Retour à la case départ. Quatre mois après d’interminables et stériles négociations entre les dirigeants des quatre principaux partis politiques, les Espagnols ont désormais la certitude qu’ils devront voter de nouveau – la date a été fixée au 26 juin. Depuis les législatives de fin décembre 2015, la victoire courte du chef de gouvernement sortant, le placide conservateur Mariano Rajoy, ne lui a pas permis de configurer un exécutif stable. De son côté, le fougueux socialiste Pedro Sanchez – dont la formation n’a obtenu que 90 sièges – n’est pas non plus parvenu à organiser une coalition suffisante.

Lassés par l’incapacité des dirigeants à s’entendre – toutes les enquêtes d’opinion le disent –, les Espagnols constatent que leur nation est plongée dans l’instabilité, alors même que depuis le retour de la démocratie en 1977, tous les scrutins s’étaient jusqu’alors soldés par des majorités claires, souvent même absolues.

Si le pays est entré dans une turbulente «ère à l’italienne», c’est pour deux raisons principales. Primo, l’irruption de deux formations engendrées par la crise économique et l’indignation sociale qui s’en est ensuivie: à la gauche de la gauche, Podemos (Nous Pouvons) est devenu la troisième force parlementaire avec 69 députés; et les centristes de Ciudadanos (Citoyens) – qui partagent avec Podemos l’exigence d’une «régénération» de la vie politique – ont raflé 40 sièges.

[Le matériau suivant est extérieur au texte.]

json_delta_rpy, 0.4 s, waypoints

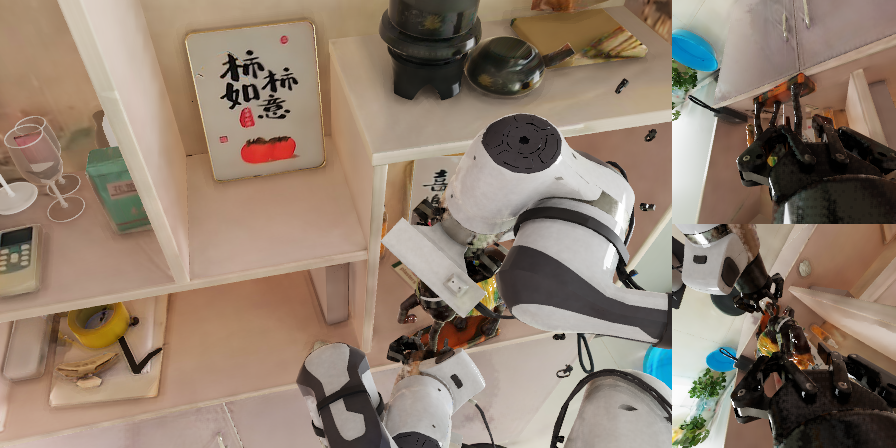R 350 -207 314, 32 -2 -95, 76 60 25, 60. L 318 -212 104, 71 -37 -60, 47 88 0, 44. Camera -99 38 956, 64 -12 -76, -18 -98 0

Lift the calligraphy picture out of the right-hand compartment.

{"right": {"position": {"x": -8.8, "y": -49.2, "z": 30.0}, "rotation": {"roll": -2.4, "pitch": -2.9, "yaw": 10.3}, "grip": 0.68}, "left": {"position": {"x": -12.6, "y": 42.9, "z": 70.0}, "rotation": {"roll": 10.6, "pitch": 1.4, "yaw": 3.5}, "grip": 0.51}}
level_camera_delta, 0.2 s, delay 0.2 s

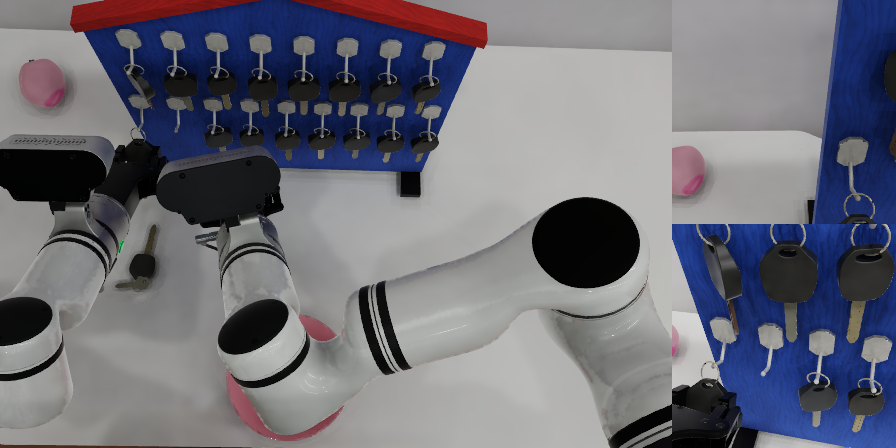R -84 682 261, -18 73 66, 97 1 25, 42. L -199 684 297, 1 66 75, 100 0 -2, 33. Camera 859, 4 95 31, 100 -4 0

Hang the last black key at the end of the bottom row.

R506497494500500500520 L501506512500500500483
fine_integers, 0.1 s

Deuxio, le fait que chaque chef de file de cet inédit quatuor (les conservateurs du Parti populaire, les socialistes, Podemos et Ciudadanos) a fait preuve d’une intransigeance à toute épreuve au cours des négociations. Résultat: aucun accord n’a pu être dégagé, tous ayant campé sur leurs positions tactiques et idéologiques. Aujourd’hui, chacun rejette sur l’autre la responsabilité de l’échec de toute entente: les socialistes s’en prennent à l’«aile dure» de Podemos; les «Indignés» leur reprochent en retour de «faire le jeu de la droite et des marchés financiers»; le Parti populaire critique «l’irresponsabilité» de tous ses rivaux, etc.

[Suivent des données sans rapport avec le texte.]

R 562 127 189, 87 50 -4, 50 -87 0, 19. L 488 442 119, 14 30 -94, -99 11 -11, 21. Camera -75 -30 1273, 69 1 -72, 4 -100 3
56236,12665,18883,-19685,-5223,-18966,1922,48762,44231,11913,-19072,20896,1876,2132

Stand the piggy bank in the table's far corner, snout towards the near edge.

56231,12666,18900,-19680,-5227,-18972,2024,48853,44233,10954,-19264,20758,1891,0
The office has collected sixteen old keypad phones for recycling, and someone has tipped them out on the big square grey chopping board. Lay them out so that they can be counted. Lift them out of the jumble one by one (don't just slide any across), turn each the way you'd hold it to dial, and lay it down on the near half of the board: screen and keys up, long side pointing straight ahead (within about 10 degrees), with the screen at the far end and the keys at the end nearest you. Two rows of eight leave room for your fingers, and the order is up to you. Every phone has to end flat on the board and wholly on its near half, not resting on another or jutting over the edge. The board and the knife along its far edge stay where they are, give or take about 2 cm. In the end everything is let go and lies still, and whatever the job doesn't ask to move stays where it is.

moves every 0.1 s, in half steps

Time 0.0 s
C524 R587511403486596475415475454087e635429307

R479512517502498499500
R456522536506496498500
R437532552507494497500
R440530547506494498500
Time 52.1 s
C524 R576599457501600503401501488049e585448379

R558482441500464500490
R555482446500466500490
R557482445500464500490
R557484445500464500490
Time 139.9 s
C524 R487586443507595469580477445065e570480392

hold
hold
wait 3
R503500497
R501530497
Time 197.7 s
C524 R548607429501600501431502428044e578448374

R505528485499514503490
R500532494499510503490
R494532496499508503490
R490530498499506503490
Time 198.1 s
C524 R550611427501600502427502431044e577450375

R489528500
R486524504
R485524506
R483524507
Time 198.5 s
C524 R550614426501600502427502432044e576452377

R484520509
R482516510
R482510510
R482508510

Il n’y a en réalité que deux options permettant de former un exécutif stable. La première correspondrait à une «solution à l’allemande», avec une alliance tripartite socialistes/Ciudadanos/conservateurs. Mais le socialiste Pedro Sanchez n’en veut pas, persuadé qu’une alliance avec le chef du gouvernement sortant, Mariano Rajoy, reviendrait à consolider Podemos comme la grande force de l’opposition et consigner ainsi le chant du cygne de sa formation. La deuxième se traduirait par un «front de gauche», comme au Portugal depuis novembre 2015. Or, cette hypothèse se heurte à un féroce combat de leadership entre socialistes et Podemos.

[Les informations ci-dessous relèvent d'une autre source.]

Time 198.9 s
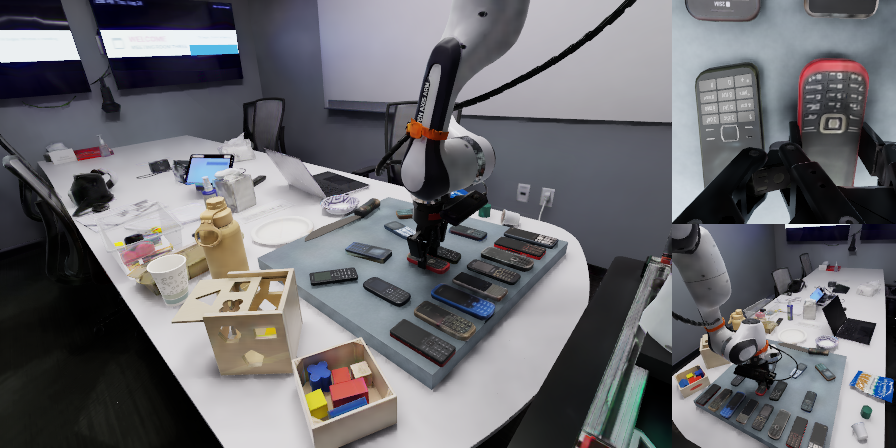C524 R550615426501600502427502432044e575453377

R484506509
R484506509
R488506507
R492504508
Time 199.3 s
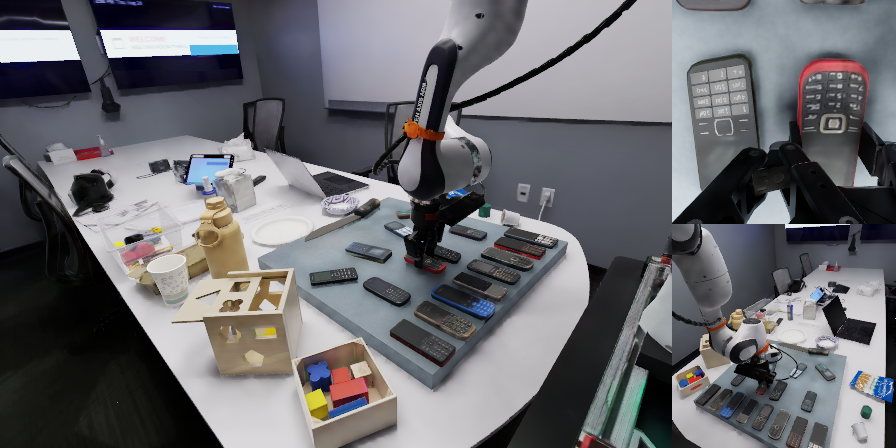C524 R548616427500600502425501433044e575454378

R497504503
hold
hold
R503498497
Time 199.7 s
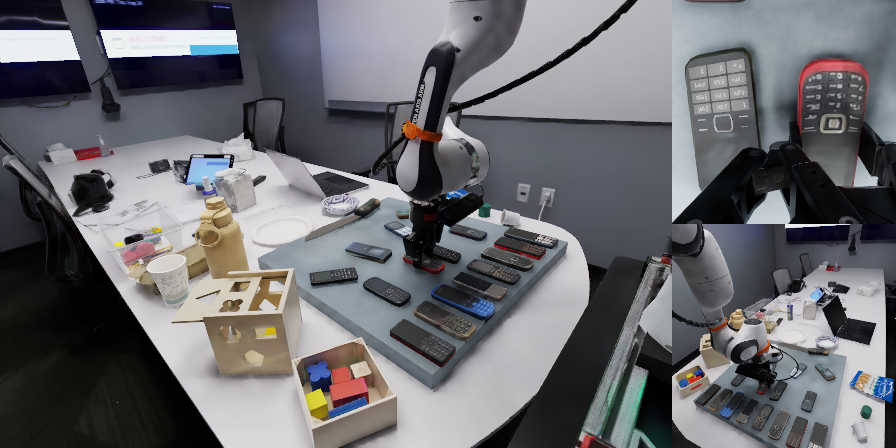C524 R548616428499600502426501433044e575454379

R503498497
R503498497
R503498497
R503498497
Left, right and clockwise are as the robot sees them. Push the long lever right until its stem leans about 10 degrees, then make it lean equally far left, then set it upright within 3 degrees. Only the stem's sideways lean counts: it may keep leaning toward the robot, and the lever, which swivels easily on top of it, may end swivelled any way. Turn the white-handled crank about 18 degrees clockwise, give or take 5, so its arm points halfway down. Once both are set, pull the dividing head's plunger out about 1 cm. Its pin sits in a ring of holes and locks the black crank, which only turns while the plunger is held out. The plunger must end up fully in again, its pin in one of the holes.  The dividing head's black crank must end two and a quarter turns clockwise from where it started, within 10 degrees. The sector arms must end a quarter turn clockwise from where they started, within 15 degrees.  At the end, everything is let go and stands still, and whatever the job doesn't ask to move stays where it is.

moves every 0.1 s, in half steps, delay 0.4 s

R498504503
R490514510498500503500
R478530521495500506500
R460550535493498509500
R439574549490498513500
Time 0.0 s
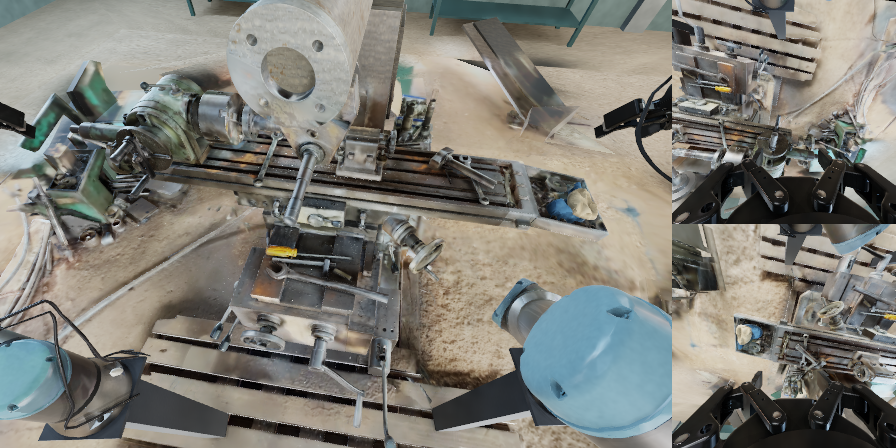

Les «législatives-bis» du 26 juin permettront-elles enfin des rapprochements? Deux tiers des Espagnols, «déçus par la classe politique», se montrent pessimistes, selon un récent sondage de l’institut Metroscopia. D’autant que les enquêtes d’opinion annoncent des résultats très similaires à ceux de décembre. Le cas échéant, les quatre principaux leaders devront de nouveau négocier entre eux. Avec, cette fois-ci, l’obligation impérieuse de former un gouvernement.